Starts WordPress auth. Requests an auth code and expects a redirect back.

redirect_url(state=None)[source]

Returns the local URL for the OAuth service to redirect back to.

oauth-dropin subclasses must implement this.

Parameters:state – string, user-provided value to be returned as a query parameter in the return redirect
classmethod button_html(*args, **kwargs)[source]

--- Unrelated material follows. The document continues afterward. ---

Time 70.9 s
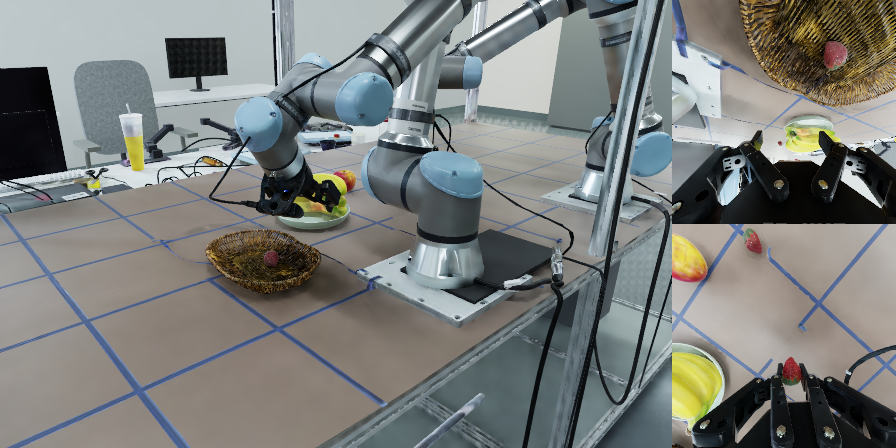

Returns an HTML string with a login form and button for this site.

Parameters:
  • to_path – string, path or URL for the form to POST to
  • form_classes – string, optional, HTML classes to add to the <form>
  • form_classes – string, optional, HTML classes to add to the outer <div>
  • form_method – string, optional, form action ie HTTP method, eg ‘get’; defaults to ‘post’
  • form_extra – string, optional, extra HTML to insert inside the <form> before the button
  • scopes – string, optional, OAuth scopes to override site’s default(s)
  • image_prefix – string, optional, prefix to add to the beginning of image URL path, eg ‘/oauth_dropins/’
  • image_file – string, optional, image filename. defaults to [cls.NAME].png
  • input_style – string, optional, inline style to apply to the button <input>

Returns: string

class oauth_dropins.wordpress_rest.CallbackHandler(request=None, response=None)[source]

Bases: oauth_dropins.handlers.CallbackHandler

The OAuth callback. Fetches an access token and stores it.